Prophetic about media, Hollein is also convinced of the need for the physical museum, now more than ever. As he has told me, the museum is a site of multisensory engagement with objects – and, of course, other humans – from multiple perspectives. He is also keenly aware of what motivates many people to visit museums. His contribution to the Documenta 8 exhibition in 1987 reproduced famous artworks as almost inscrutable thumbnails, hung low on the wall, while their wall texts assumed the outsize dimensions of the original artwork. For many viewers, he says, the moment of merely “having been there and seen the work” is sufficient – a logic that must explain the smart-phone-camera mode of documenting experience now standard in any major museum.
Beyond flashy, custom-built displays, Hollein is also capable of subtler architecture for large institutions with rotating collections – as with his Museum Abteiberg (1972–82) in Mönchengladbach, Germany. Here his sensitivity to a hilly site, achronological circulation, diverse spatial scales, varied natural and artificial light sources, and tactile material finishes is exemplary.

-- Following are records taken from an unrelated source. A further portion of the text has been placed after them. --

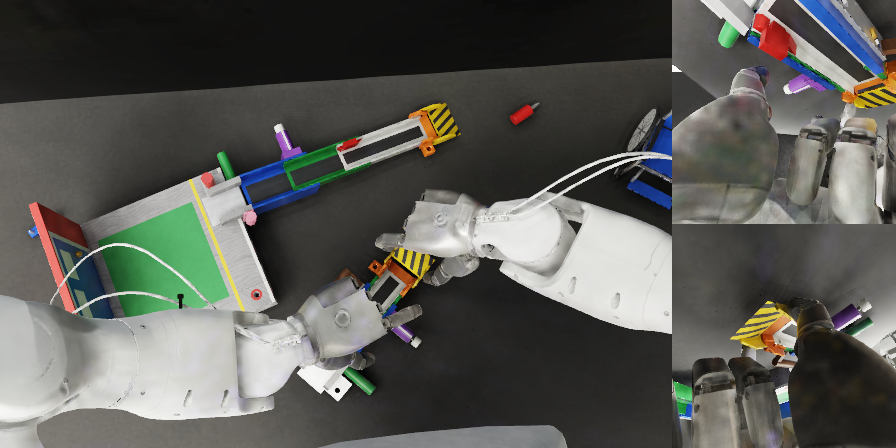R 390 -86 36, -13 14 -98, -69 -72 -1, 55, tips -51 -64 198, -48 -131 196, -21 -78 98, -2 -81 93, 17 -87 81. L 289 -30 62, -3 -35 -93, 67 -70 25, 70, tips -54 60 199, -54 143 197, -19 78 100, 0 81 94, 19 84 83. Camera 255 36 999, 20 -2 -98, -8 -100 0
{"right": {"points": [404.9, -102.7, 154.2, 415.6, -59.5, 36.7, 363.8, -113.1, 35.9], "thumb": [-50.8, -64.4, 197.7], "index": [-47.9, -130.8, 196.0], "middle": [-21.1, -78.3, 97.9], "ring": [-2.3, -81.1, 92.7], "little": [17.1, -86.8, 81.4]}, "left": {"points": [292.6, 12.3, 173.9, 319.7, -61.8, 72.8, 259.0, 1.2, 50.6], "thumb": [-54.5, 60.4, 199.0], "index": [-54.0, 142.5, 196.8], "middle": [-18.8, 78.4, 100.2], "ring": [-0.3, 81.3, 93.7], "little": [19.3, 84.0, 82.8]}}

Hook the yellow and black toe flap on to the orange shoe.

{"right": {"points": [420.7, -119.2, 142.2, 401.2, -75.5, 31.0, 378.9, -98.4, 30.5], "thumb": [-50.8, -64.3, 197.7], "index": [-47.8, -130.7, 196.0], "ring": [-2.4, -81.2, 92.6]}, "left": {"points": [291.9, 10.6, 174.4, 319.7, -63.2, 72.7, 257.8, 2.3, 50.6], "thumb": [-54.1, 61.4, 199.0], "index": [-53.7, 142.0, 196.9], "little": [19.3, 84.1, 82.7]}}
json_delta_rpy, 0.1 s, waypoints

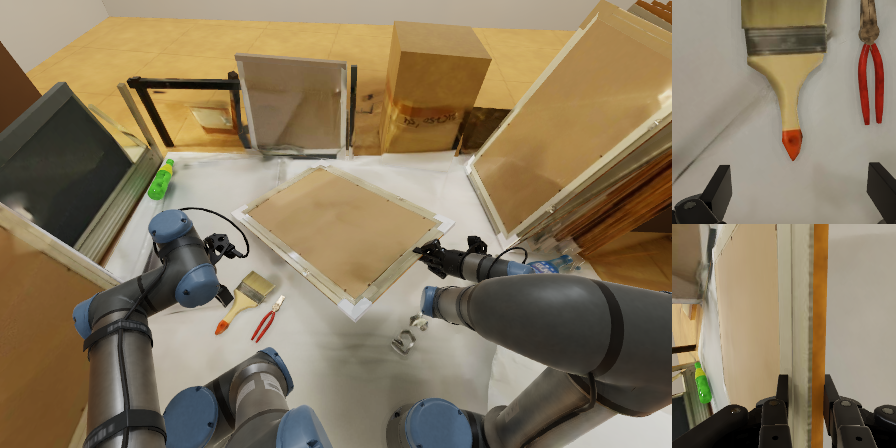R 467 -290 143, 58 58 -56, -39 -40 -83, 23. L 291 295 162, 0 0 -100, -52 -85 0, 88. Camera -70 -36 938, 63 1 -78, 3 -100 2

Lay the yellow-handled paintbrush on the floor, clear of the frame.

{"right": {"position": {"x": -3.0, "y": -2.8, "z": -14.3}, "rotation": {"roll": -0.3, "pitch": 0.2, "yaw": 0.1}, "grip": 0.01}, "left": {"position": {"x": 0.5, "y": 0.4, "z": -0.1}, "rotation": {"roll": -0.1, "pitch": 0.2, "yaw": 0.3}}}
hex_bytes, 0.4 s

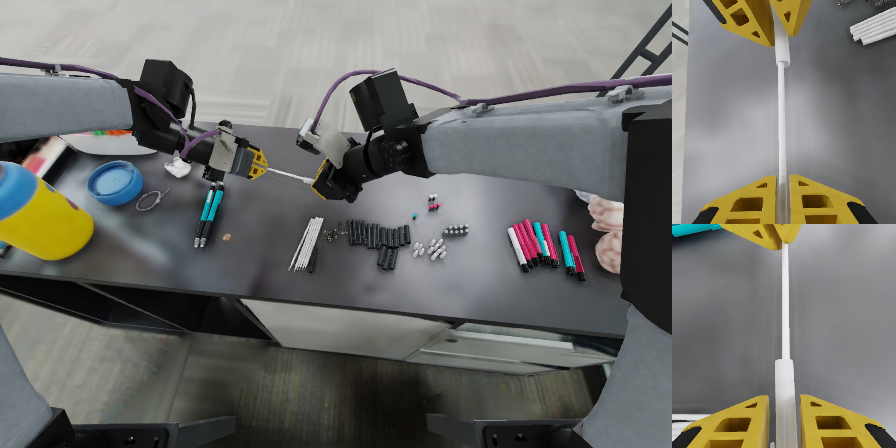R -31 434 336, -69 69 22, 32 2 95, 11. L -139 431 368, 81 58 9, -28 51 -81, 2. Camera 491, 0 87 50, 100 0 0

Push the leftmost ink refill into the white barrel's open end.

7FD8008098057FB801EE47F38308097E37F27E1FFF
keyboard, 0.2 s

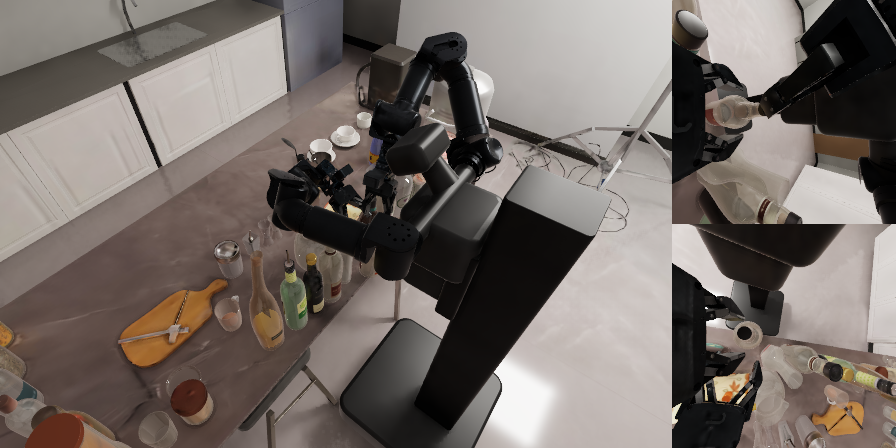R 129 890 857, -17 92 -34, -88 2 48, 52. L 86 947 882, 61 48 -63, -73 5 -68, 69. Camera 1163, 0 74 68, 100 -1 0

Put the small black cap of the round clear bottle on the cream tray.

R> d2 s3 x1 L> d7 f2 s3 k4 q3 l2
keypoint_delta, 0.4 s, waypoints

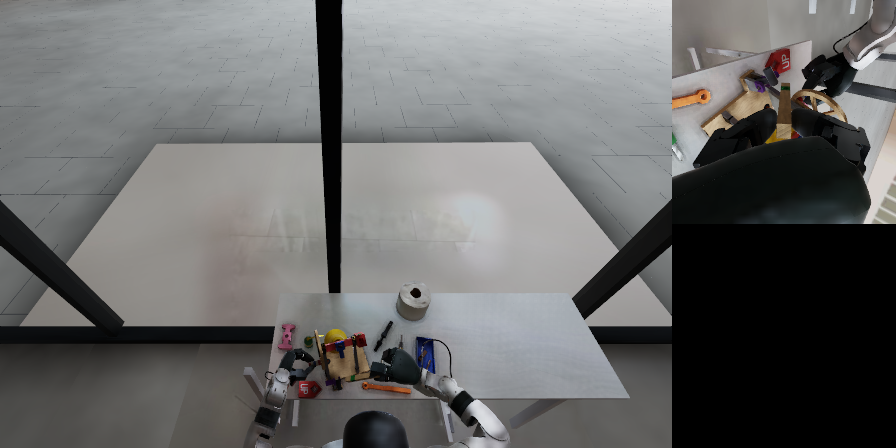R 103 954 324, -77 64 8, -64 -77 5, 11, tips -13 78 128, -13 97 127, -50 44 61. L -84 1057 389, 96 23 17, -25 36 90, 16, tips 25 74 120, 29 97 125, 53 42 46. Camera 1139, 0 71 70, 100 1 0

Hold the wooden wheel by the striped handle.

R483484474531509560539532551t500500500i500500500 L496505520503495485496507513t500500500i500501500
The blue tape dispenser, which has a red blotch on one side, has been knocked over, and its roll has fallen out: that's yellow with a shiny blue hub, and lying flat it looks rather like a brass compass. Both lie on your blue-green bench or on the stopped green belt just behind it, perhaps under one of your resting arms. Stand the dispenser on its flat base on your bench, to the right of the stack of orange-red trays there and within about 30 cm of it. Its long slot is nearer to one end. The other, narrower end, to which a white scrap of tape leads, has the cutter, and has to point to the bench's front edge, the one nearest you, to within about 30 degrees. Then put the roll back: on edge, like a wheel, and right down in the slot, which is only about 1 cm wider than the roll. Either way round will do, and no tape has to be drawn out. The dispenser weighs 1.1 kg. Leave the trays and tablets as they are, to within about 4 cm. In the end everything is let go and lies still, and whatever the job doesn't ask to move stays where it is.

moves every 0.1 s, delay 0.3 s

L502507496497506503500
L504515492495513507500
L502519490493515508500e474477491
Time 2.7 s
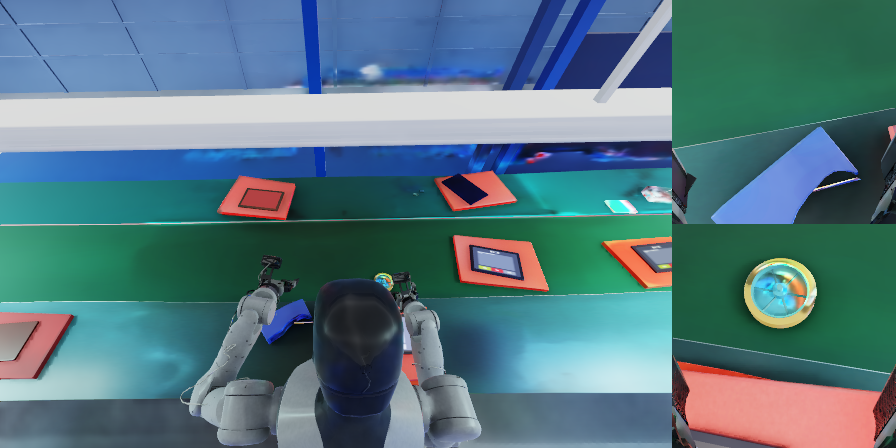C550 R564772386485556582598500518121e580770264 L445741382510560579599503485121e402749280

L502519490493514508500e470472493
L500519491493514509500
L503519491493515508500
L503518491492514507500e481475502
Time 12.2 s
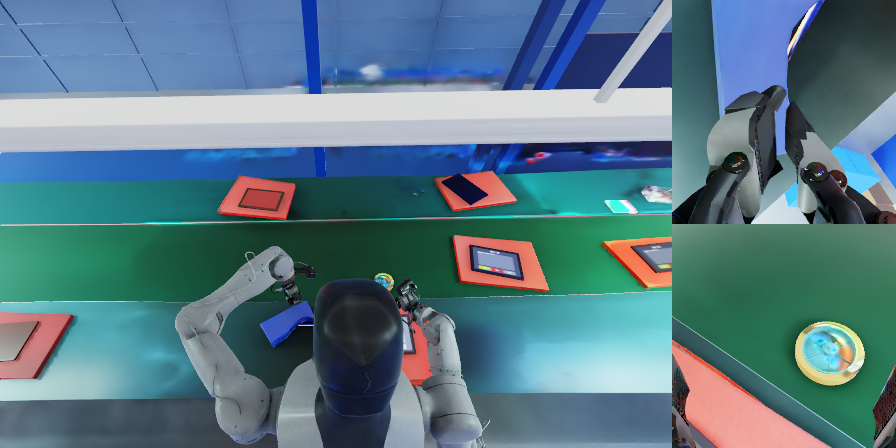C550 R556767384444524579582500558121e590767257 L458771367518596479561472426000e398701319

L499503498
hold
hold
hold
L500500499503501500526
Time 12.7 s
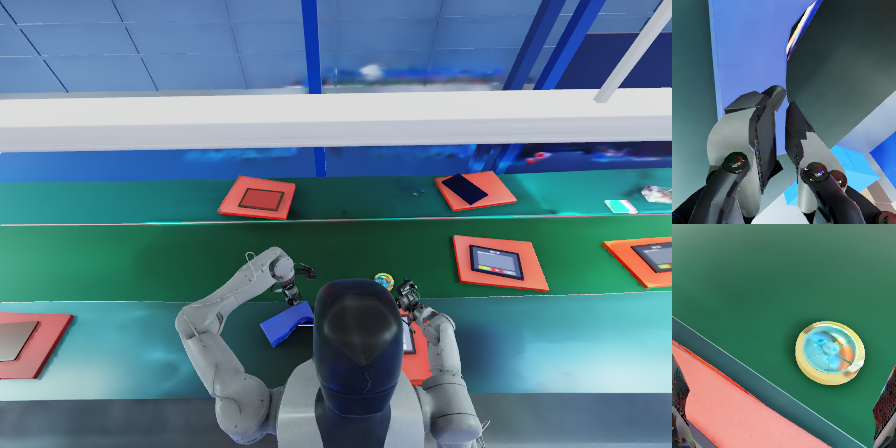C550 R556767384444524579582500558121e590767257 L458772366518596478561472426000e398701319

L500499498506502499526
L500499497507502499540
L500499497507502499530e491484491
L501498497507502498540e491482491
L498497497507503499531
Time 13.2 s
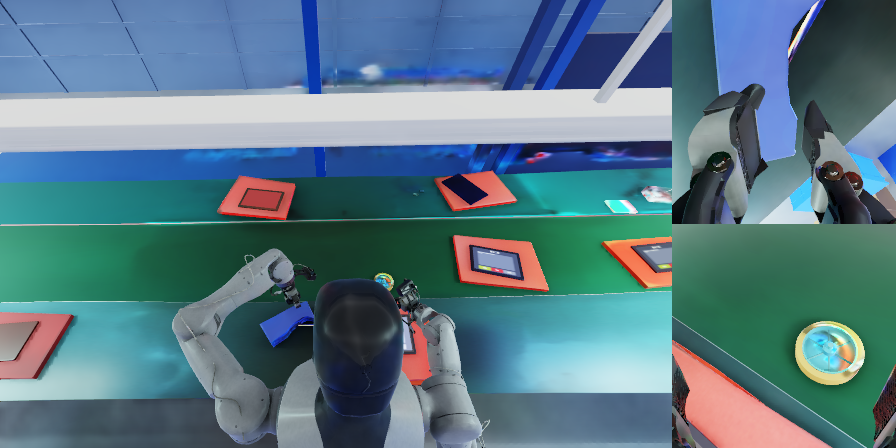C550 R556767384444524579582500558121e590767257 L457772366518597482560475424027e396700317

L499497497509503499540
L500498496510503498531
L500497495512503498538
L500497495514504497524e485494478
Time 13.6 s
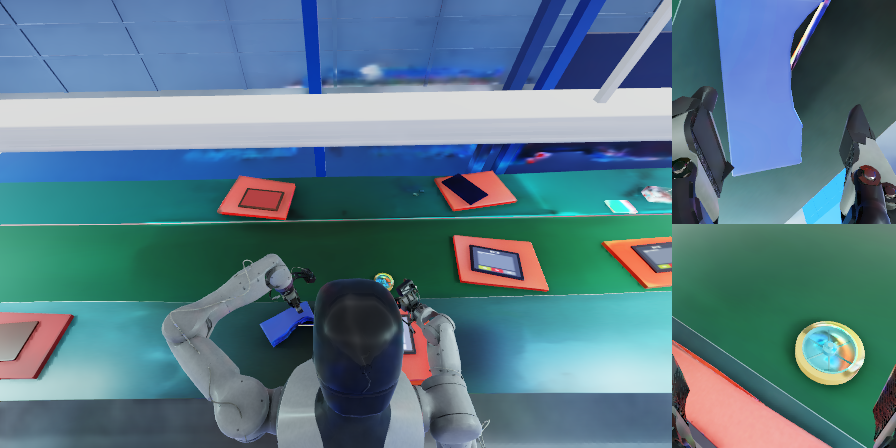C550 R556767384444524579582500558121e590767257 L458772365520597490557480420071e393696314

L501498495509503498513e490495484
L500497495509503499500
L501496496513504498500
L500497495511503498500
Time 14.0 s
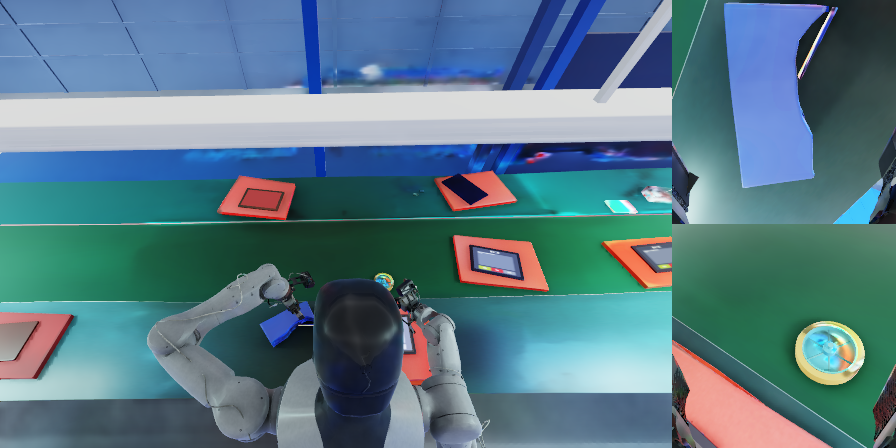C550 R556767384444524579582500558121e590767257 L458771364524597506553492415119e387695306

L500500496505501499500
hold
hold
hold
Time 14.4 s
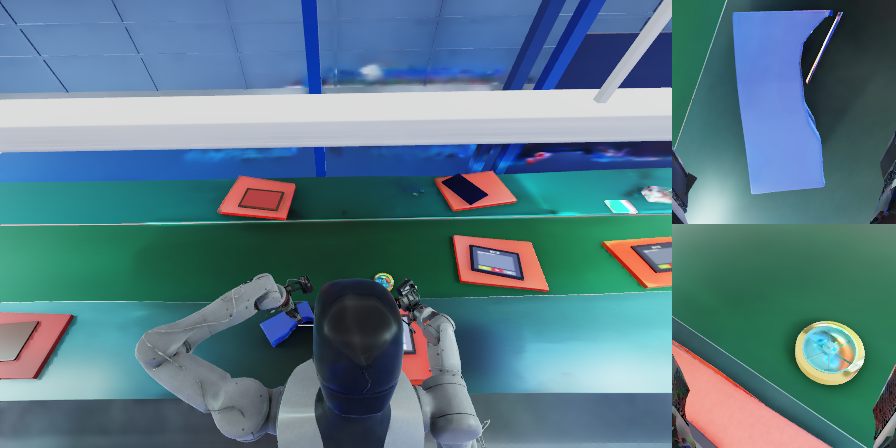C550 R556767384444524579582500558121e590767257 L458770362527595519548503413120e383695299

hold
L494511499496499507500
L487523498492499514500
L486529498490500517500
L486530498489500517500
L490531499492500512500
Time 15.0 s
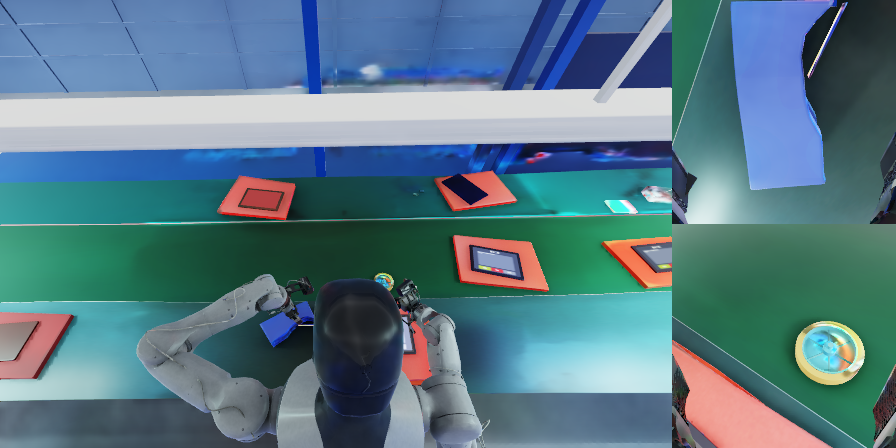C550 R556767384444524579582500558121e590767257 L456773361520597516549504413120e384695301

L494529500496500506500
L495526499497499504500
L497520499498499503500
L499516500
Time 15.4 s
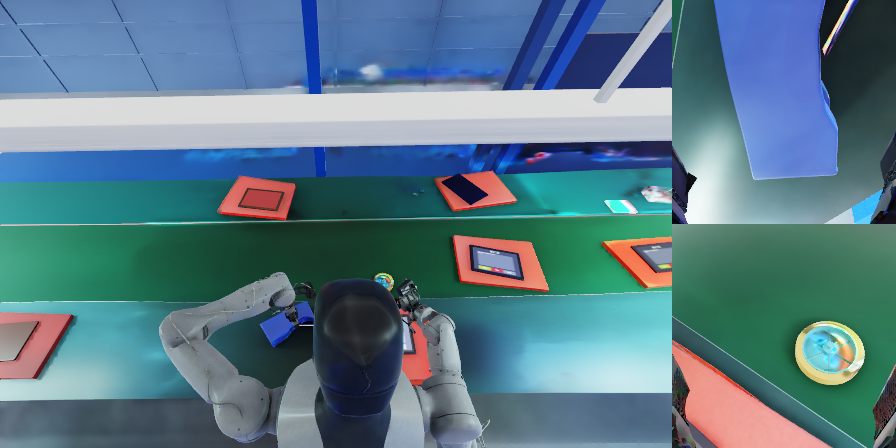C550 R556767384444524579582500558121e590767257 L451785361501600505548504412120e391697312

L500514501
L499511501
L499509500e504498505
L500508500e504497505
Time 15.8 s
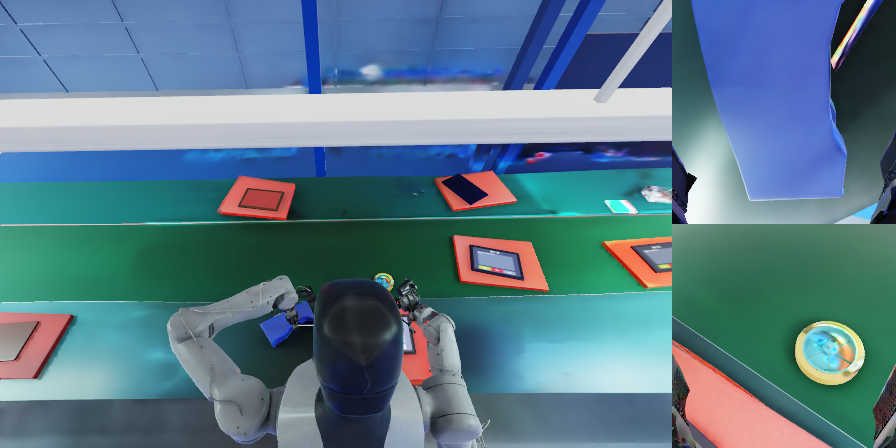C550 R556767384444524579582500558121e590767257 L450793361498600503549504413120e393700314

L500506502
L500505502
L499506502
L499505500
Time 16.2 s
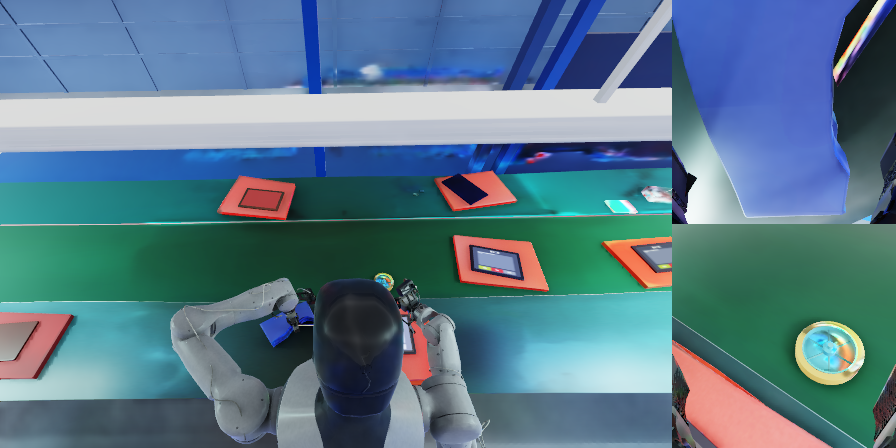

When everything is architecture, all objects are fair game, as are all techniques to show them; what’s in a museum, and what qualifies as one, are up for grabs. If the end of a rare artwork’s “aura” is an early 20th-century problem, it’s one that’s hardly gone away – and few architects are more keenly aware of it than Hollein. Circulating images, atmospheric spaces, and uniquely physical experiences are all in his repertoire. Alive to the fact that there’s no such thing as “neutral” architecture, Hollein is an enemy of lazy or self-abnegating design, and shows the virtues – and pitfalls – of boldness. (One reason for the recent, passionate defense of the original Barnes Foundation in Philadelphia and the American Folk Art Museum in New York is precisely their idiosyncrasy.) Hollein’s output is variously exhibitionary and exhibitionist, overwrought and immaterial, pious and participatory, cultural and commercial; and frequently, it’s somewhere in between. Our spaces of display will continue to change as we do. Hans Hollein has long been ready for these contingencies.